Perro muerto

En armonía con la derogatoria de tales multas, el proyecto propone (disposición transitoria cuarta) que los procesos administrativos sancionadores que estén en marcha en la Supercom queden sin efecto, sin imposición de sanción, pues obviedad es que si desaparece la pena no puede pretender el Estado continuar imponiéndola. Opera aquí con toda fuerza el principio constitucional de favorabilidad, según el cual si una ley posterior a la (real o supuesta) infracción es más benigna que la previa, debe aplicarse la nueva, por ser menos rigurosa (Constitución, art. 76, 5º).

Inexplicablemente, sin embargo, el propio proyecto pretende que ese principio constitucional de favorabilidad no se aplique en los casos en que se esté discutiendo judicialmente multas impuestas previamente por la Supercom (disposición transitoria tercera). Pretende el proyecto que el Estado siga gastando dinero en litigios en que defiende, en general, las actuaciones abusivas del censurado exsuperintendente Carlos Ochoa. Y pretende seguir exponiéndose a indemnizar a los afectados.

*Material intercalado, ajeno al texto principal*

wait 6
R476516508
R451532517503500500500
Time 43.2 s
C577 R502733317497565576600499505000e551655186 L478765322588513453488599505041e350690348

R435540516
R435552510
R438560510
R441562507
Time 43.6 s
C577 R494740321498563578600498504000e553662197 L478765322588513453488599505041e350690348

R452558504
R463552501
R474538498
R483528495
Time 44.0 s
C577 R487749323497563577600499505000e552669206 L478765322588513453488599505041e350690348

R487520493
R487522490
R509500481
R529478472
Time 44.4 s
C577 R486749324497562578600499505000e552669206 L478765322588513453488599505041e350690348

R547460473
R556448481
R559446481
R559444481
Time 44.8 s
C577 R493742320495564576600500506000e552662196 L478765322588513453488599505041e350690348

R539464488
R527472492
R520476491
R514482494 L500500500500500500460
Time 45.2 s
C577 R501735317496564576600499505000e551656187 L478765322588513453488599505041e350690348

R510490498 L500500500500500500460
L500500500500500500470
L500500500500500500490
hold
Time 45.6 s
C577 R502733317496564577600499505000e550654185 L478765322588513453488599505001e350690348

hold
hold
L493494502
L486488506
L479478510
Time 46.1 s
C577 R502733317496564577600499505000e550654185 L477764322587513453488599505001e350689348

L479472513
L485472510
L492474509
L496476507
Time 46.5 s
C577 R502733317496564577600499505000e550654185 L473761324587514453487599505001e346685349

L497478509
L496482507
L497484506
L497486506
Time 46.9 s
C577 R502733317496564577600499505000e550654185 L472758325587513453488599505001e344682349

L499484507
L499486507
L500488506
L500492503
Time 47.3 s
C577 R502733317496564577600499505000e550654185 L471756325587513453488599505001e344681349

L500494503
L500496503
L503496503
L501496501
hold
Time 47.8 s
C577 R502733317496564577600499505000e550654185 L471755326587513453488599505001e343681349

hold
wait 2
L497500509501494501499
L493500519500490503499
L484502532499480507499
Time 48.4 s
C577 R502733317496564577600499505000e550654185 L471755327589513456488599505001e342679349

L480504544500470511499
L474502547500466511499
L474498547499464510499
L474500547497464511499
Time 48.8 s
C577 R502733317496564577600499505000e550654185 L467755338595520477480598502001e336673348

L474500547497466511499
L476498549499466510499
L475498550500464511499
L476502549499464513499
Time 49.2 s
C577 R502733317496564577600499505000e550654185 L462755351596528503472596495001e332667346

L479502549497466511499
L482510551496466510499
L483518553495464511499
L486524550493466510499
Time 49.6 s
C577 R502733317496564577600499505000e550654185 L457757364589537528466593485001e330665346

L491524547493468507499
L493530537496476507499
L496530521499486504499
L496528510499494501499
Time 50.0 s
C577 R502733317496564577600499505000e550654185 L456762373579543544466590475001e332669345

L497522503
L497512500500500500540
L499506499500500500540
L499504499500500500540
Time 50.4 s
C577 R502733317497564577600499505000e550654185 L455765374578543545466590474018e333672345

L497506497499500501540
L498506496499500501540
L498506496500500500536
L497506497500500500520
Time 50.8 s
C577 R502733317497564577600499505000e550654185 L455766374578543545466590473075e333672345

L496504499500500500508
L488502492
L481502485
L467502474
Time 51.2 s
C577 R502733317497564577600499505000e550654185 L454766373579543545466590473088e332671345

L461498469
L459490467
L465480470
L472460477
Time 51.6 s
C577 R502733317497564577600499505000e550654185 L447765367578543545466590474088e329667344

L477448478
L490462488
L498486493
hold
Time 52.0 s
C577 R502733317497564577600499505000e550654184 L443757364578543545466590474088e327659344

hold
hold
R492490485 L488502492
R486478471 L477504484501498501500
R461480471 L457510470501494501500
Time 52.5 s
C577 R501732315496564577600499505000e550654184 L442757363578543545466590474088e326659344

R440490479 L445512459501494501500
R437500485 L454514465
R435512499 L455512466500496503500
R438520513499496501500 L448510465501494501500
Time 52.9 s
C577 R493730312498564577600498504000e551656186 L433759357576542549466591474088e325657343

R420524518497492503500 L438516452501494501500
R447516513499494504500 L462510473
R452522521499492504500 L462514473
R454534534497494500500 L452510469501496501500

Esto es inadmisible. No solo porque no se está frente a multas firmes o consolidadas (el proceso judicial en marcha lo impide). No solo porque no tiene sentido que el Estado pretenda tramposamente embolsicarse multas que hoy considera improcedentes. No es solo eso. Lo peor es que el tratamiento diferenciado (procesos administrativos en marcha versus procesos judiciales en marcha) resulta restrictivo del principio de favorabilidad, pues desaparecida la sanción no puede ejecutársela. A nadie. Esa restricción también es inconstitucional (Constitución, art. 11, 4º).

Muerto el perro se acabó la rabia. Pero aquí quieren dar perro muerto. Toca a la Asamblea corregir el despropósito.